5.9.4. Simulation Parameters

The simulation setup is defined in parameter_flexi.ini. The initial condition is selected via the variable vector RefState=(/1.,1.0,0.,0.,17.857/) which represents the vector of primitive solution variables \((\rho, u, v, w, p)^T\).

5.9.4.1. Material Properties

The material properties of the considered fluid are defined in the equation of state section. We chose the Prandtl number \(Pr\) and the isentropic coefficient \(\kappa\) to their default values of \(Pr = 0.72\) and \(\kappa = 1.4\), respectively. Thus, they are omitted in the parameter file.

! ============================================================ !
! Equation of State
! ============================================================ !
R                 = 17.857   ! ideal gas constant
Mu0               = 0.005    ! dynamic viscosity

Based on the ideal gas law, we get

\[Ma=1/\sqrt{\kappa p/\rho}=0.2\]

Note that in this non-dimensional setup the mesh is scaled such that the reference length is unity, i.e., \(D=1\). Then to arrive at \(Re=\rho u D / \mu = 200\), the viscosity is set to

\[\mu = \rho u D / Re = 1/Re = 0.005\]

5.9.4.2. Boundary Conditions

The boundary conditions were already set in the mesh file by HOPR. Thus, the simulation runs without specifying the boundary conditions in the FLEXI parameter file. The freestream boundaries of the mesh are Dirichlet boundaries using the same state as the initialization, the wall is modeled as an adiabatic wall. The boundary conditions in \(z\) direction are not relevant for this 2D example, but would be realized as periodic boundaries for a 3D simulation.

5.9.5. Simulation and Results

We proceed by running the code with the following command.

flexi parameter_flexi.ini

If FLEXI was compiled with MPI support, it can also be run in parallel with the following command. Here, <NUM_PROCS> is an integer denoting the number of processes to be used in parallel.

mpirun -np <NUM_PROCS> flexi parameter_flexi.ini

The simulation runs for 300 convective time units to achieve periodic vortex shedding, thus - depending on your machine - the simulation can take up to one to two hours.

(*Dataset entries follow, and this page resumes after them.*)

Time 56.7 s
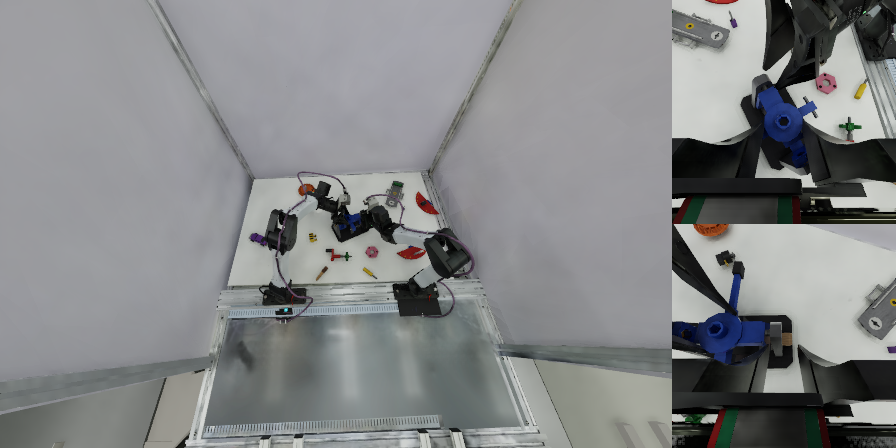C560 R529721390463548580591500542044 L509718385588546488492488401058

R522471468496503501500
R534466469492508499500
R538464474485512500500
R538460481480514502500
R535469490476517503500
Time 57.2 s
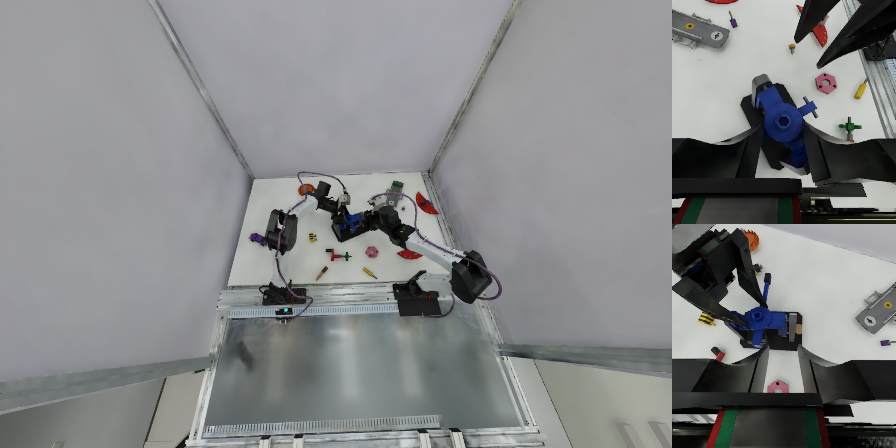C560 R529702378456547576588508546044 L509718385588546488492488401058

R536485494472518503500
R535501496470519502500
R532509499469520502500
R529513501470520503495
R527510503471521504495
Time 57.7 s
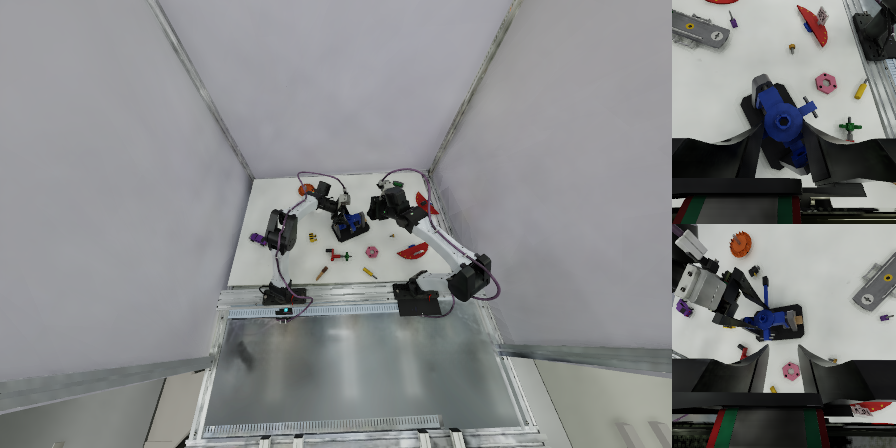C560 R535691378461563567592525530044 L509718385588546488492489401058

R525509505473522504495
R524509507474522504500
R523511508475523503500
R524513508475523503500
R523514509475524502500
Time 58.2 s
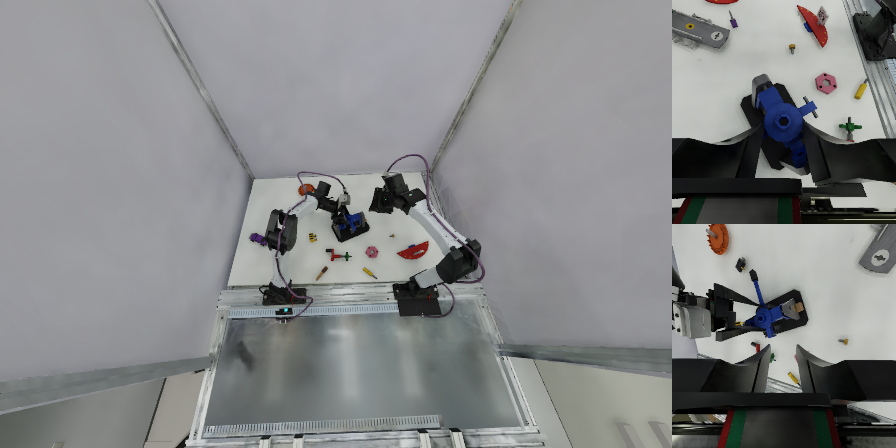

5.9.5.1. Evaluation of the Strouhal Number

The Strouhal number (which is a non-dimensional frequency, \(Sr=\frac{f \cdot D}{u}\), describing the oscillatory motion of the flow) is estimated using the forces acting on the cylinder induced by the vortex shedding. The forces are calculated on the fly during runtime. The associated flags in the parameter file are the following.

CalcBodyForces    = T        ! Calculate body forces (BC 4/9)
WriteBodyForces   = T

The first line activates the calculation of the forces at each Analyze_dt, the second line enforces output of the forces to a file. In Fig. 5.26 the force in y-direction is plotted. By measuring the time from peak to peak over several periods the Strouhal number can be estimated to \(0.1959\) which is close to the expected value from literature.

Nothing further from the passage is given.